Students developed tangible representations of the ideas. Through feedback and testing, they arrived at the HealthiAir pop-up event intervention.

Test + Implement:

In partnership with Baltimore City Health Department, students piloted HealthiAir in multiple contexts (schools, community centers, and apartment buildings) and collected feedback. The pilots helped identify important design tweaks to make before officially launching HealthiAir.

About HealthiAir

HealthiAir believes that if we ease the pathway to creating smoke-free comfort zones and engage people where they are on their journey, every home and family in Baltimore will breathe happy and healthy.

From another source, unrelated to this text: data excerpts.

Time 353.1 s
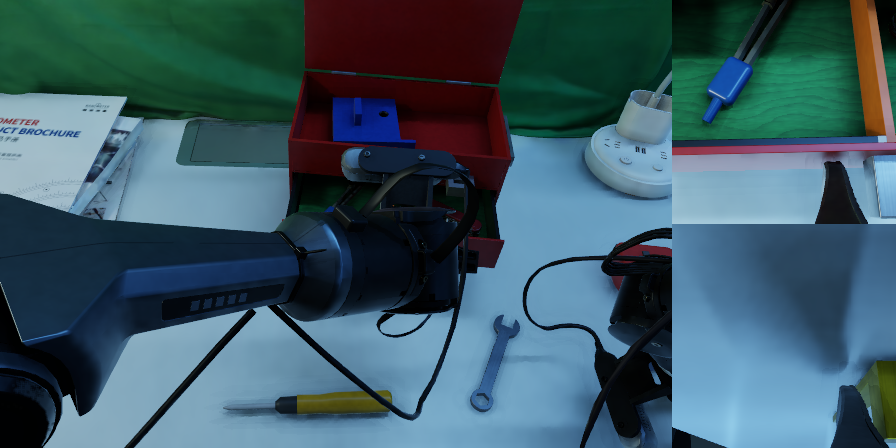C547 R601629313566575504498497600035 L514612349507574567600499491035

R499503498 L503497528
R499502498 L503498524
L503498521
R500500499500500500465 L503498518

We accomplish this by constantly reflecting back on our core values:

  • Honor stories and experiences: Respect the personal and lived experiences that are shared and allow them to inform our design process with integrity.
  • Acknowledge the reality of addiction: Be empathetic in our language and careful in our approach, making sure to address smoking without blaming or shaming behaviors.
  • Make knowledge actionable: Inform with solid facts and data but also translate information in a way that is relatable and approachable to motivate effective change.
  • Engage the whole person: Connect with all aspects of the people we design with (physical, mental, emotional, social) while being mindful of their individual needs.
  • Ease the pathway: Create interventions that don’t recreate stress while allowing families the agency to take action on their own terms. Do no harm, add no stress.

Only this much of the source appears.